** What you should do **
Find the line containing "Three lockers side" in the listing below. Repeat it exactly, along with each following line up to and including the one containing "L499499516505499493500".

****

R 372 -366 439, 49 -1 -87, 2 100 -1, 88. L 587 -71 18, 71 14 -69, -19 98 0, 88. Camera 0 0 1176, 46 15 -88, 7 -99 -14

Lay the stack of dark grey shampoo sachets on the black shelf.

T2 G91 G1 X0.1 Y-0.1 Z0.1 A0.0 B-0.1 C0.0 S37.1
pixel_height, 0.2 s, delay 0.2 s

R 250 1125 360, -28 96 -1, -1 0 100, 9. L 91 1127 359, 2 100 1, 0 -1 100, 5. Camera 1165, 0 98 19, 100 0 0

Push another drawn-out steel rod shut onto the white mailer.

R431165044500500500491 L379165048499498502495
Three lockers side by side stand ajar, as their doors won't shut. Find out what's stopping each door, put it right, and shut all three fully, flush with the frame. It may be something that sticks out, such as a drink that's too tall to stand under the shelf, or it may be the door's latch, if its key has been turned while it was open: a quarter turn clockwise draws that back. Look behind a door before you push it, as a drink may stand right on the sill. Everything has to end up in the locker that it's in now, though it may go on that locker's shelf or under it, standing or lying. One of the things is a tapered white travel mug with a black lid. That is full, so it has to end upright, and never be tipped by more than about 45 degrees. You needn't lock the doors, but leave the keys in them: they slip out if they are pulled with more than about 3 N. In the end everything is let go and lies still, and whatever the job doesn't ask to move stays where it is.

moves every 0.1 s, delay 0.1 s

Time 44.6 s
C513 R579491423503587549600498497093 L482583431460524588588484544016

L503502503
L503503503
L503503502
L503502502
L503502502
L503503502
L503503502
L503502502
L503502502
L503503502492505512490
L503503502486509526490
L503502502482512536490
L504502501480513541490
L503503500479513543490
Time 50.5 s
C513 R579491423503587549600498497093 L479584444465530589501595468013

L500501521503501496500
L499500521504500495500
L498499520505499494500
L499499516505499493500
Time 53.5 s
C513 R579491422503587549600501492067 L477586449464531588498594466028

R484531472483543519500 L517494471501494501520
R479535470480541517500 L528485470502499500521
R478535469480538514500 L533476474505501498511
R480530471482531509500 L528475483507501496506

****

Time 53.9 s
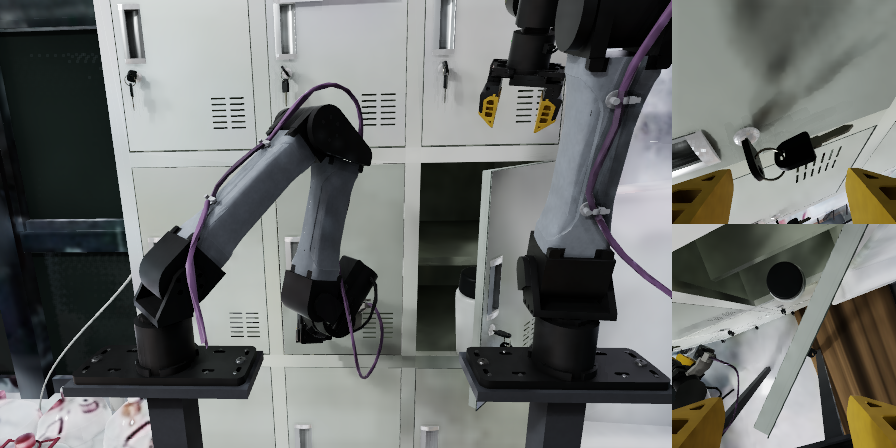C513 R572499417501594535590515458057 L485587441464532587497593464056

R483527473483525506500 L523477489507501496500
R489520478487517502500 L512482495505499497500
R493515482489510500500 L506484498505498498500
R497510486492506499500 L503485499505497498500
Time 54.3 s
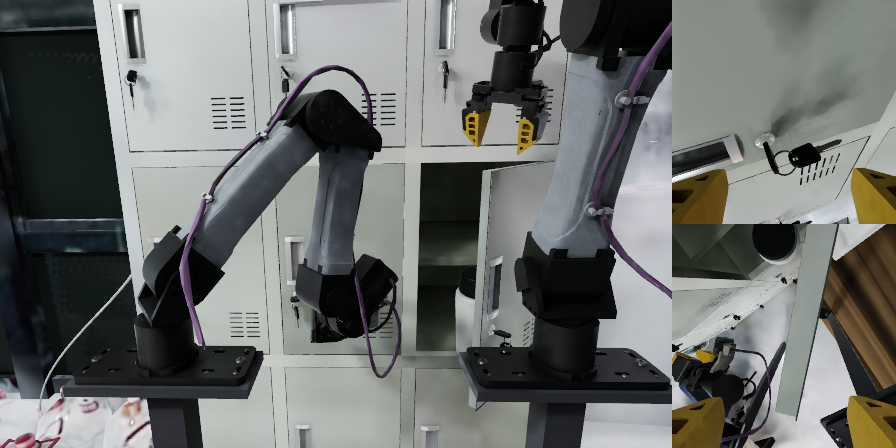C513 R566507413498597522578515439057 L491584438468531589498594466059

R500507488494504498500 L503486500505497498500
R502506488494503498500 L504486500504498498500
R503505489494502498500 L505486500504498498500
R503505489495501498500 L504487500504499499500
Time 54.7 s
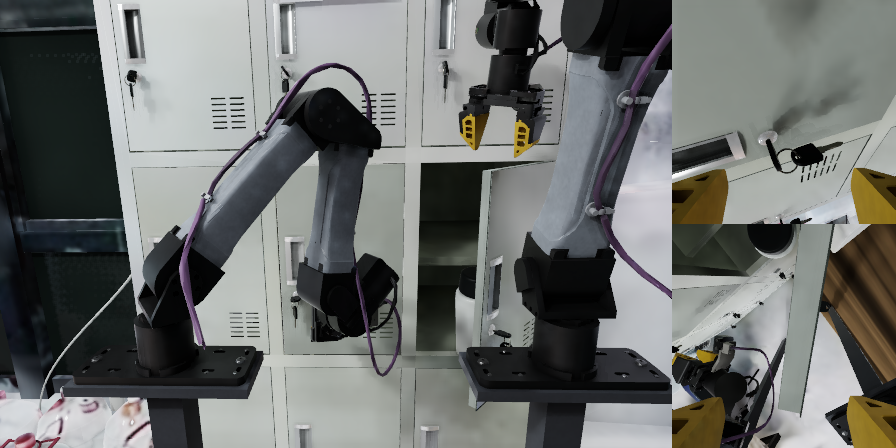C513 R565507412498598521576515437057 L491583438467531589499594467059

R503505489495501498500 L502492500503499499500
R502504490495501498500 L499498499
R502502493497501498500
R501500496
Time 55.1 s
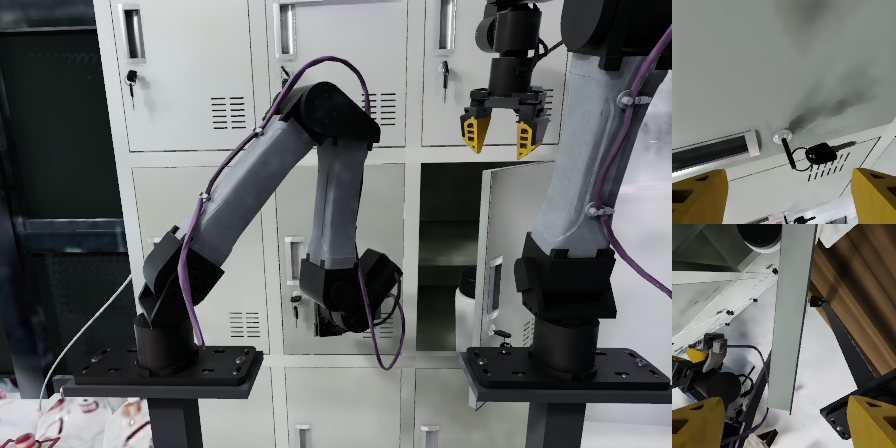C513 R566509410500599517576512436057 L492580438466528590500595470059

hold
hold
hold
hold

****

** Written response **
Three lockers side by side stand ajar, as their doors won't shut. Find out what's stopping each door, put it right, and shut all three fully, flush with the frame. It may be something that sticks out, such as a drink that's too tall to stand under the shelf, or it may be the door's latch, if its key has been turned while it was open: a quarter turn clockwise draws that back. Look behind a door before you push it, as a drink may stand right on the sill. Everything has to end up in the locker that it's in now, though it may go on that locker's shelf or under it, standing or lying. One of the things is a tapered white travel mug with a black lid. That is full, so it has to end upright, and never be tipped by more than about 45 degrees. You needn't lock the doors, but leave the keys in them: they slip out if they are pulled with more than about 3 N. In the end everything is let go and lies still, and whatever the job doesn't ask to move stays where it is.

moves every 0.1 s, delay 0.1 s

Time 44.6 s
C513 R579491423503587549600498497093 L482583431460524588588484544016

L503502503
L503503503
L503503502
L503502502
L503502502
L503503502
L503503502
L503502502
L503502502
L503503502492505512490
L503503502486509526490
L503502502482512536490
L504502501480513541490
L503503500479513543490
Time 50.5 s
C513 R579491423503587549600498497093 L479584444465530589501595468013

L500501521503501496500
L499500521504500495500
L498499520505499494500
L499499516505499493500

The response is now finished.